I created a github issue for this, #434 - text repeated below,
Krste
Should SLEN=VLEN be an extension?
SLEN<VLEN introduces internal rearrangements to reduce cross-datapath
wiring for wide datapaths such that bytes of different SEWs are laid
out differently in register bytes versus memory bytes, whereas when
SLEN=VLEN, the in-register format matches in-memory format for vectors
of all SEW.
Many vector routines can be written to be agnostic to SLEN, but some
routines can use the vector extension to manipulate data structures
that are not simple arrays of a single-width datatype (e.g., a network
packet). These routines can exploit SLEN=VLEN and hence that SEW can
be changed to access different element widths within same vector
register value, and many implementations will have SLEN=VLEN.
To support these kinds of routines portably on both SLEN<VLEN and
SLEN=VLEN machines, we could provide SEW "casting" operations that
internally rearrange in-register representations, e.g., converting a
vector of N SEW=8 bytes to N/2 SEW=16 halfwords with bytes appearing
in the halfwords as they would if the vector was held in memory. For
SLEN=VLEN machines, all cast operations are a simple copy. However,
preserving compatibility between both types of machine incurs an
efficiency cost on the common SLEN=VLEN machines, and the "cast"
operation is not necessarily very efficient on the SLEN<VLEN machines
as it requires communication between the SLEN-wide sections, and
reloading vector from memory with different SEW might actually be more
efficient depending on the microarchitecture.
Making SLEN=VLEN an extension (Zveqs?) enables software to exploit
this where available, avoiding needless casts. A downside would be
that this splits the software ecosystem if code that does not need to
depend on SLEN=VLEN inadvertently requires it. However, software
developers will be motivated to test for SLEN=VLEN to drop need to
perform cast operations even without an extension, so this split will
likely happen anyway.
the above proposal presupposes the SLEN=VLEN support be part of
the base.
It also postulates that such casting operations are not
necessary as they can be avoided by judicious use of the INTRVL
facilities.
I may be wrong and such caste [sick] operations may be
beneficial.
A second issue either way is whether we should add "cast"

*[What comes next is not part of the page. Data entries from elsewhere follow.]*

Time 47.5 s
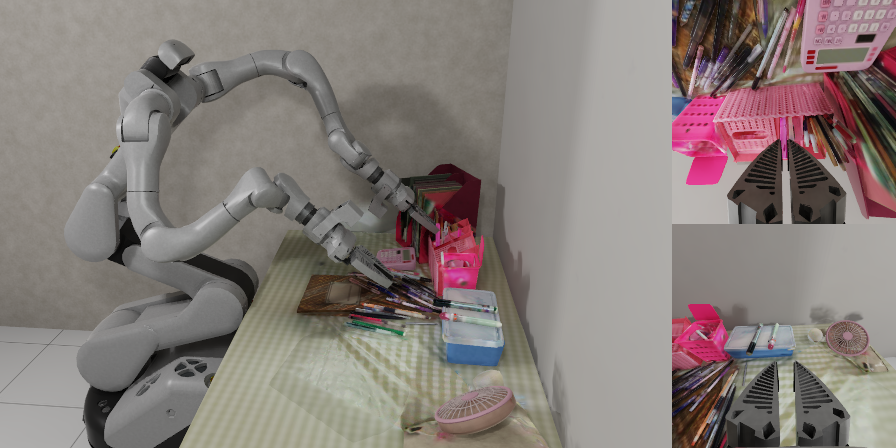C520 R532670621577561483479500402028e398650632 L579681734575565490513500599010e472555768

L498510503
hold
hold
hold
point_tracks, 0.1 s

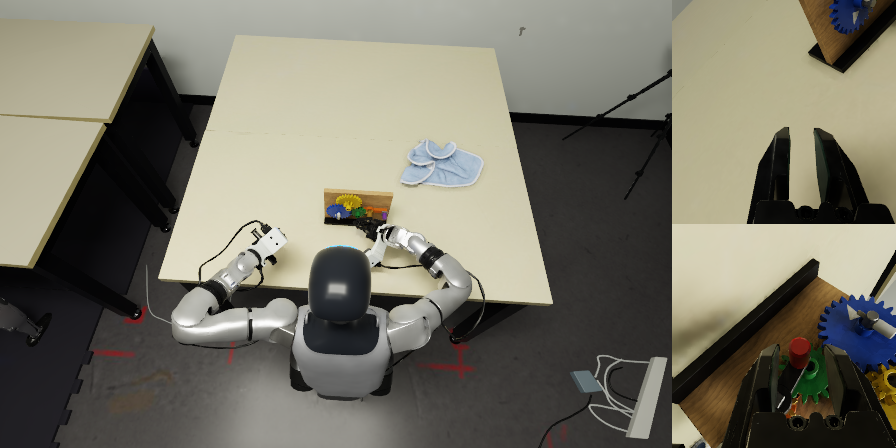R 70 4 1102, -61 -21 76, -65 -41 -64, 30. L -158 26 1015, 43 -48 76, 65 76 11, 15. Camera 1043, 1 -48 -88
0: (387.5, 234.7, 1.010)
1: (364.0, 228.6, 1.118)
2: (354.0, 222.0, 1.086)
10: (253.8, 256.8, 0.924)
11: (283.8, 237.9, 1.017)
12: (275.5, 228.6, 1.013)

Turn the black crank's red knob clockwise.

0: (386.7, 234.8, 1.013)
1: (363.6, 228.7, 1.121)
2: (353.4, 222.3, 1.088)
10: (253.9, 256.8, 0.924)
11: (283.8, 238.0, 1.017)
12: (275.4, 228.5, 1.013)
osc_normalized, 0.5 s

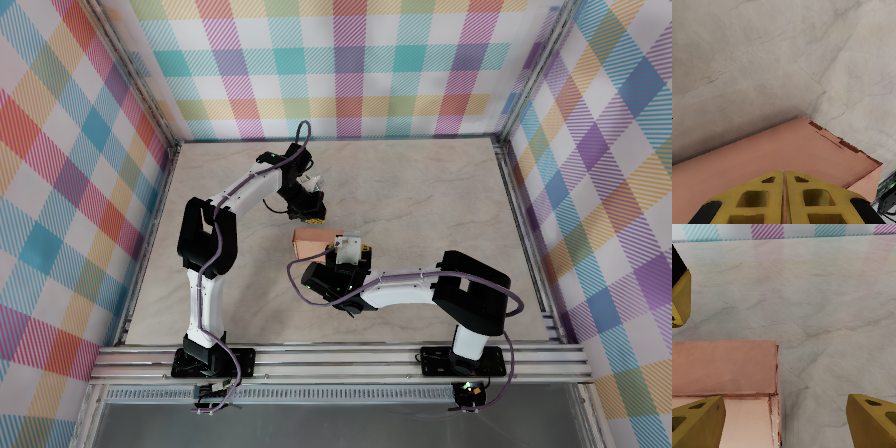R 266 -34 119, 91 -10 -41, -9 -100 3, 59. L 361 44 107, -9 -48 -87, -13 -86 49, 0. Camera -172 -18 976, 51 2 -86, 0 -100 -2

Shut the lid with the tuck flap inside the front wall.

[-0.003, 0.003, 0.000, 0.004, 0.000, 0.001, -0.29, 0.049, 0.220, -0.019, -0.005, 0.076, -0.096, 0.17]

operations. They are primarily useful for the SLEN<VLEN machines
though are difficult to implement efficiently there; the SLEN=VLEN
implementation is just a register-register copy. We could choose to
add the cast operations as another optional extension, which is my
preference at this time.
So a separate extension for cast operations is also my current
preference (if needed).
On Sun, 26 Apr 2020 13:27:39 -0700, Nick Knight <nick.knight@...> said:
| Hi Krste,
| On Sat, Apr 25, 2020 at 11:51 PM Krste Asanovic <krste@...> wrote:
| Could consider later adding "cast" instructions that convert a vector
| of N SEW=8 elements into a vector of N/2 SEW=16 elements by
| concatenating the two bytes (and similar for other combinations of
| source and dest SEWs). These would be a simple move/copy on an
| SLEN=VLEN machine, but would perform a permute on an SLEN<VLEN machine
| with bytes crossing between SLEN sections (probably reusing the memory
| pipeline crossbar in an implementation, to store the source vector in
| its memory format, then load the destination vector in its register
| format). So vector is loaded once from memory as SEW=8, then cast
| into appropriate type to extract other fields. Misaligned words might
| need a slide before casting.
| I have recently learned from my interactions with EPI/BSC folks that cryptographic routines make frequent use of such operations. For one concrete
| example, they need to reinterpret an e32 vector as e64 (length VL/2) to perform 64-bit arithmetic, then reinterpret the result as e32. They
| currently use SLEN-dependent type-punning; this example only seems to be problematic in the extremal case SLEN == 32.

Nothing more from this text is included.